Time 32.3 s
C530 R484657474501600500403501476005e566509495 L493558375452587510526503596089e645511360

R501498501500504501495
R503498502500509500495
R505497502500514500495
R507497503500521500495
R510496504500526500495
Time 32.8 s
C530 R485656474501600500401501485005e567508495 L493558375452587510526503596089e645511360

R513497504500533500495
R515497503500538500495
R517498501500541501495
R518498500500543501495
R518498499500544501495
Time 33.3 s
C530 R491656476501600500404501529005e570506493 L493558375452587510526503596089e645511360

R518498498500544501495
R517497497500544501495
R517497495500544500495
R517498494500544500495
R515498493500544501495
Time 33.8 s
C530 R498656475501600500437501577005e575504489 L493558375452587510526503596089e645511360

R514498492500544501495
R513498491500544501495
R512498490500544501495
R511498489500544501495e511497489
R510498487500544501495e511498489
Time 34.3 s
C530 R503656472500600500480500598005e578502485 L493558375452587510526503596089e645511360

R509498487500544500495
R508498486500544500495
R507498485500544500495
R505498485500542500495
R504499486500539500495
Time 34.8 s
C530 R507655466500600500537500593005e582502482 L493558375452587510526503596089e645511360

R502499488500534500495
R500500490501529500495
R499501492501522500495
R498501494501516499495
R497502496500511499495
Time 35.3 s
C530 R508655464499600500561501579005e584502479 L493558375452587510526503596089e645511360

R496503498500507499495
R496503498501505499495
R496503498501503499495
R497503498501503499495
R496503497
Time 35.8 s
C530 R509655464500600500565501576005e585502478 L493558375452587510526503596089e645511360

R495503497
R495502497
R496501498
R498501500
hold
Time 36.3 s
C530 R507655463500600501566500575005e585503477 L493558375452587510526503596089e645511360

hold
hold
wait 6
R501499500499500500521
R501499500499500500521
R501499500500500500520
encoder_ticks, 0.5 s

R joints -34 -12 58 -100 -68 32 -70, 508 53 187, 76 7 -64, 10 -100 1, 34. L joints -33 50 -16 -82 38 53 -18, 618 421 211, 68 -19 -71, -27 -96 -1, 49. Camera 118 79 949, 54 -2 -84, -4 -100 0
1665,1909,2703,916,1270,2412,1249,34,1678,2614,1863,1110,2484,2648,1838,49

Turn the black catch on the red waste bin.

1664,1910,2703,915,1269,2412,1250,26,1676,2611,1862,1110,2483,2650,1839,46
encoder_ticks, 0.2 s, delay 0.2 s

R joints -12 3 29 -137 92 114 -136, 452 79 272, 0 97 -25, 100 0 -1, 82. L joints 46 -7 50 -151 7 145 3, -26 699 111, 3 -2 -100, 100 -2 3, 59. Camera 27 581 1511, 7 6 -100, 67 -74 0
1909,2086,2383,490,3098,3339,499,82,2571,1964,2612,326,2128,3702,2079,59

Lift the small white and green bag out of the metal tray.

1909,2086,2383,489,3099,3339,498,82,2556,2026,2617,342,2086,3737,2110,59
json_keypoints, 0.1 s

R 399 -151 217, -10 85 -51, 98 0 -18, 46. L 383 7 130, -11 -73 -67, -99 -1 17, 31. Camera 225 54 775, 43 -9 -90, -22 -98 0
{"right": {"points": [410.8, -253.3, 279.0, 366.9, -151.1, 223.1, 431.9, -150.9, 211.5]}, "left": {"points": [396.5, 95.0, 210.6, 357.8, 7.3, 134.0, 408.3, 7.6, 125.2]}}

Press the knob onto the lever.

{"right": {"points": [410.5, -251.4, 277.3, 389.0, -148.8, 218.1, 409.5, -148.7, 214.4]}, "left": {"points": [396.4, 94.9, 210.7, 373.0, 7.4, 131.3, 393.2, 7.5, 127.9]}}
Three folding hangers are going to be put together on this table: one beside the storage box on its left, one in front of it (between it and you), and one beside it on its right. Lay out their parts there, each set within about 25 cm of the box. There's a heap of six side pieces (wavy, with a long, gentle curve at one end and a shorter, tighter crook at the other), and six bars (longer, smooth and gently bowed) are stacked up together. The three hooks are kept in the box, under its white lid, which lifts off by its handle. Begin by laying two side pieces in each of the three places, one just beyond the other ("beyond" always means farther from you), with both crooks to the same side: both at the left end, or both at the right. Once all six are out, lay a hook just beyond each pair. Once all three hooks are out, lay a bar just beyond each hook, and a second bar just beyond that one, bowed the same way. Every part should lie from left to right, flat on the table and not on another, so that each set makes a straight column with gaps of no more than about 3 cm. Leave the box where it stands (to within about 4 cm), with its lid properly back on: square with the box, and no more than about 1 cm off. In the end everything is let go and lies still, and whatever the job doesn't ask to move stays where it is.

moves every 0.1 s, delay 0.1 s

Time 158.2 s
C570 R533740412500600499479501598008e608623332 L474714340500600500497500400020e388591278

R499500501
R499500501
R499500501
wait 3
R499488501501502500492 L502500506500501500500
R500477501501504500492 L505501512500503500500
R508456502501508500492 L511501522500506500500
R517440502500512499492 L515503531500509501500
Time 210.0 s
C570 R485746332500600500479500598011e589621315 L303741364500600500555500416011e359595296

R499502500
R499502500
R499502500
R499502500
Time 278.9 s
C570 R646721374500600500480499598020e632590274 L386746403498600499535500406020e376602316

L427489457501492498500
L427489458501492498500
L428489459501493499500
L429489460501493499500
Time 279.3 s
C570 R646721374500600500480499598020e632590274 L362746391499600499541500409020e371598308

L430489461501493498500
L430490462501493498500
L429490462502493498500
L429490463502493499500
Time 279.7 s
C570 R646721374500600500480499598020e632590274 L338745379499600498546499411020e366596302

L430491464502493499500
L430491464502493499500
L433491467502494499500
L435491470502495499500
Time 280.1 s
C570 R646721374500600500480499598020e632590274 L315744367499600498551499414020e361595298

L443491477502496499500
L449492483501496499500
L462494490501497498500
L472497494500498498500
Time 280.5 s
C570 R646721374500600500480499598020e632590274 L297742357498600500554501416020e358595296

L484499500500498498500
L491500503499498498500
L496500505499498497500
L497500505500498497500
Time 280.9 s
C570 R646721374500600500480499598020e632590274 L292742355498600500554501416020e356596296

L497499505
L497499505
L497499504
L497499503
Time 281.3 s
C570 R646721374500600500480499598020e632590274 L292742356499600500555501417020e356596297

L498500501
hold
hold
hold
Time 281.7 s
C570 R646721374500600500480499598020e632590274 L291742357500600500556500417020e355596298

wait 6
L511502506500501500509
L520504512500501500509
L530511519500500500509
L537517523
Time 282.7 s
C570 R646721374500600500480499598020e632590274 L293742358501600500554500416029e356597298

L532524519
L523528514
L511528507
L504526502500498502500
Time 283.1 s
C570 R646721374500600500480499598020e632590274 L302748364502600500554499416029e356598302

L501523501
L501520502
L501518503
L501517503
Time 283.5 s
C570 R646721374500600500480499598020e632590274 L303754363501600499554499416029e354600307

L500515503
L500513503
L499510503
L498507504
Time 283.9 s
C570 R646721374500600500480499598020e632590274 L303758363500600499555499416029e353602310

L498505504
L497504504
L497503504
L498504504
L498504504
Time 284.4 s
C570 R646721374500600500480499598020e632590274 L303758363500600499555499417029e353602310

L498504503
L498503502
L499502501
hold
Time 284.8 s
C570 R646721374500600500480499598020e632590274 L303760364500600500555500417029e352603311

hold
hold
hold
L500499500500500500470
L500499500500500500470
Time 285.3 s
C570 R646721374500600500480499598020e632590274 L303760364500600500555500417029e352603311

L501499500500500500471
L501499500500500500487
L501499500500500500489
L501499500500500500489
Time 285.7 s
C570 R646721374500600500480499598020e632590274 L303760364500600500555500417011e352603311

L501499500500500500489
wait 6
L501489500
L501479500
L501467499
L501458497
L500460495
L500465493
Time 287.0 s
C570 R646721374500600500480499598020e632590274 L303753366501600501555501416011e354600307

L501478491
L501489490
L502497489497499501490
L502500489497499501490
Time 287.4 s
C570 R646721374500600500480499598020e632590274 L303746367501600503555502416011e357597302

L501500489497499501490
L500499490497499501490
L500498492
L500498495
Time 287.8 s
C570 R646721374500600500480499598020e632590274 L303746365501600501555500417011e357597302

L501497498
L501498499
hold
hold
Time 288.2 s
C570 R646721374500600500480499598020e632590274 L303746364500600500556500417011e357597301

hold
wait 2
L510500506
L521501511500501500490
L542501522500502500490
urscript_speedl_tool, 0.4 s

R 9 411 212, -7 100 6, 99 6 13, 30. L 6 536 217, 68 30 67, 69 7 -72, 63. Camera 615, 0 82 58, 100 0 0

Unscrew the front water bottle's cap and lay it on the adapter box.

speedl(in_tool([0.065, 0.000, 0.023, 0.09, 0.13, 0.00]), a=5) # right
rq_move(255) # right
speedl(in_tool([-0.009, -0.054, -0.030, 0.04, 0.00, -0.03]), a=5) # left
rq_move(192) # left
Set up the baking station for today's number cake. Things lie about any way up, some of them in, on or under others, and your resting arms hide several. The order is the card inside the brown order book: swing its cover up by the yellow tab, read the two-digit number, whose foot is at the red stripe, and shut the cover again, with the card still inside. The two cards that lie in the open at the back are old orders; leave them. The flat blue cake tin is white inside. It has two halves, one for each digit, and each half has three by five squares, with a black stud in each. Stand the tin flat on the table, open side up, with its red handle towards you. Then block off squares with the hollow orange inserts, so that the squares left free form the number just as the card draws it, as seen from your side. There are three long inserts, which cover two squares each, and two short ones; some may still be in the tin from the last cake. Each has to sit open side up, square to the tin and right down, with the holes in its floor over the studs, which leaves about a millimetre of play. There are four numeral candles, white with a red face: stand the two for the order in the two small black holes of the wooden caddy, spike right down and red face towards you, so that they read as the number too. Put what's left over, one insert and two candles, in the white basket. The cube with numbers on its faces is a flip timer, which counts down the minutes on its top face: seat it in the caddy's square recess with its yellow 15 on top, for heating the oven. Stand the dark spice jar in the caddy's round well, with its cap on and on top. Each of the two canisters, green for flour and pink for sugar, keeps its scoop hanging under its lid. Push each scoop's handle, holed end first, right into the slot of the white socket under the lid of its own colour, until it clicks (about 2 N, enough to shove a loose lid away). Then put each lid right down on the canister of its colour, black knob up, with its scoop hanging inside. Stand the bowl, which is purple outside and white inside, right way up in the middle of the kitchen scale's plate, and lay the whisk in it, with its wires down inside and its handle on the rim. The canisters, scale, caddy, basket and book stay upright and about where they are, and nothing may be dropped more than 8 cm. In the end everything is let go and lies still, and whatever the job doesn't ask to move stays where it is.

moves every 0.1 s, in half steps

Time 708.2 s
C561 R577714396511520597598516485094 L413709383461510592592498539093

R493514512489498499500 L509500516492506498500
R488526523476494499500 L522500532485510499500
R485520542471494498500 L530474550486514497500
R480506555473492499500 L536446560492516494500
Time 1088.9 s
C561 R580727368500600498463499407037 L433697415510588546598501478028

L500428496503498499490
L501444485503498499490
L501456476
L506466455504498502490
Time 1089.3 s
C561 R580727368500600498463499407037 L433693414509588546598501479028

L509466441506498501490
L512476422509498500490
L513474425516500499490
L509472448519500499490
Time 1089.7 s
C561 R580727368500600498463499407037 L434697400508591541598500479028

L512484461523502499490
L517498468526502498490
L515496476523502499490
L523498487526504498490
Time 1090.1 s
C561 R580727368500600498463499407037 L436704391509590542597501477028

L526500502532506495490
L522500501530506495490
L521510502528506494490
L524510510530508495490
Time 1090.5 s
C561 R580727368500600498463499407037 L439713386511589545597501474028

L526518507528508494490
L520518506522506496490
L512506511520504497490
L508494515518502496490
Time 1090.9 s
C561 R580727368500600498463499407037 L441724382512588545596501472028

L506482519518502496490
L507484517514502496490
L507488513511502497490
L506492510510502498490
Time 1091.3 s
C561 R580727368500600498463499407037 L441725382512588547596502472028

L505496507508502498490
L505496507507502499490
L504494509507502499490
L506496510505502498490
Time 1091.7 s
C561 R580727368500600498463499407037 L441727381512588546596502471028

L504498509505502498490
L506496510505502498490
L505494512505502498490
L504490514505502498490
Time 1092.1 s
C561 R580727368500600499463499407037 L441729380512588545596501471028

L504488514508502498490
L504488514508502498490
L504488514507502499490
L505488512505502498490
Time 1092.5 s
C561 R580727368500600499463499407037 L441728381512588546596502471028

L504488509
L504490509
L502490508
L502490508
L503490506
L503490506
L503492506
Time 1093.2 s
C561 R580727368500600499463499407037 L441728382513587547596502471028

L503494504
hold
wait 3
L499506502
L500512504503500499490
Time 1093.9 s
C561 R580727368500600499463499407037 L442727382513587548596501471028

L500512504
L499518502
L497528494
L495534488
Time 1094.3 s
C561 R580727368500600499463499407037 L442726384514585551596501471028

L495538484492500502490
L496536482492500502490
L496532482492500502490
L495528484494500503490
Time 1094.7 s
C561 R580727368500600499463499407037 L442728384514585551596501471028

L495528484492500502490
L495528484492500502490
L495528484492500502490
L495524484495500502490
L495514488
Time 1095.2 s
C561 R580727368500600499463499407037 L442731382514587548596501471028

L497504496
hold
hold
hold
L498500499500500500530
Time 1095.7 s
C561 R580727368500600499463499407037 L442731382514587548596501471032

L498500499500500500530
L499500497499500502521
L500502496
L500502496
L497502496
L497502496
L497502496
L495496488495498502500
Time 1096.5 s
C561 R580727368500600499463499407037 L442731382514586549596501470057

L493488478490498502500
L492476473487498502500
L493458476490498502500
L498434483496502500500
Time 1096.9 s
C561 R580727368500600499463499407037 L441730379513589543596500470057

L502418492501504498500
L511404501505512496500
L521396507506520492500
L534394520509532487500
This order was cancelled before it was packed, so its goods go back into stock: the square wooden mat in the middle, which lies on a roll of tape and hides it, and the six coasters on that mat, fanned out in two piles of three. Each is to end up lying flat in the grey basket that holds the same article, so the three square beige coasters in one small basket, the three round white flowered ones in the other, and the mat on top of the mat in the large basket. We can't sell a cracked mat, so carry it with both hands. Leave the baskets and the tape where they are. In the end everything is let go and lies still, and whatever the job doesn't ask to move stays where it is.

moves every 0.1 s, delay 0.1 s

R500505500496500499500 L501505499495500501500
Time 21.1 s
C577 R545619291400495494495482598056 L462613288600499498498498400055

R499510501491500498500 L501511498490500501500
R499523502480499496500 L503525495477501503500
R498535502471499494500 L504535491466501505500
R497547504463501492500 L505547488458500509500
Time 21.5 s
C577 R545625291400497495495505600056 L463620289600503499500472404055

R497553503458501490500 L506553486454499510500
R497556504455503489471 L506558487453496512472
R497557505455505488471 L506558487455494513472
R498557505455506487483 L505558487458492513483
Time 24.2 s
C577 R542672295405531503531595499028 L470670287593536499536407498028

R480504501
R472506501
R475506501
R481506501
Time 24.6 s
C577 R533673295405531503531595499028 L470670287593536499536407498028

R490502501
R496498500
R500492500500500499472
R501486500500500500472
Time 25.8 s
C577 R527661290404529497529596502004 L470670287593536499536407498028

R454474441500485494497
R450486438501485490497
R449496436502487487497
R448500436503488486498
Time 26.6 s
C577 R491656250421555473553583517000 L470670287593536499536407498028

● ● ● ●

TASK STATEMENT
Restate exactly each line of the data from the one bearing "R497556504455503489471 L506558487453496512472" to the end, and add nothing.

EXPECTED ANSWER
R497556504455503489471 L506558487453496512472
R497557505455505488471 L506558487455494513472
R498557505455506487483 L505558487458492513483
Time 24.2 s
C577 R542672295405531503531595499028 L470670287593536499536407498028

R480504501
R472506501
R475506501
R481506501
Time 24.6 s
C577 R533673295405531503531595499028 L470670287593536499536407498028

R490502501
R496498500
R500492500500500499472
R501486500500500500472
Time 25.8 s
C577 R527661290404529497529596502004 L470670287593536499536407498028

R454474441500485494497
R450486438501485490497
R449496436502487487497
R448500436503488486498
Time 26.6 s
C577 R491656250421555473553583517000 L470670287593536499536407498028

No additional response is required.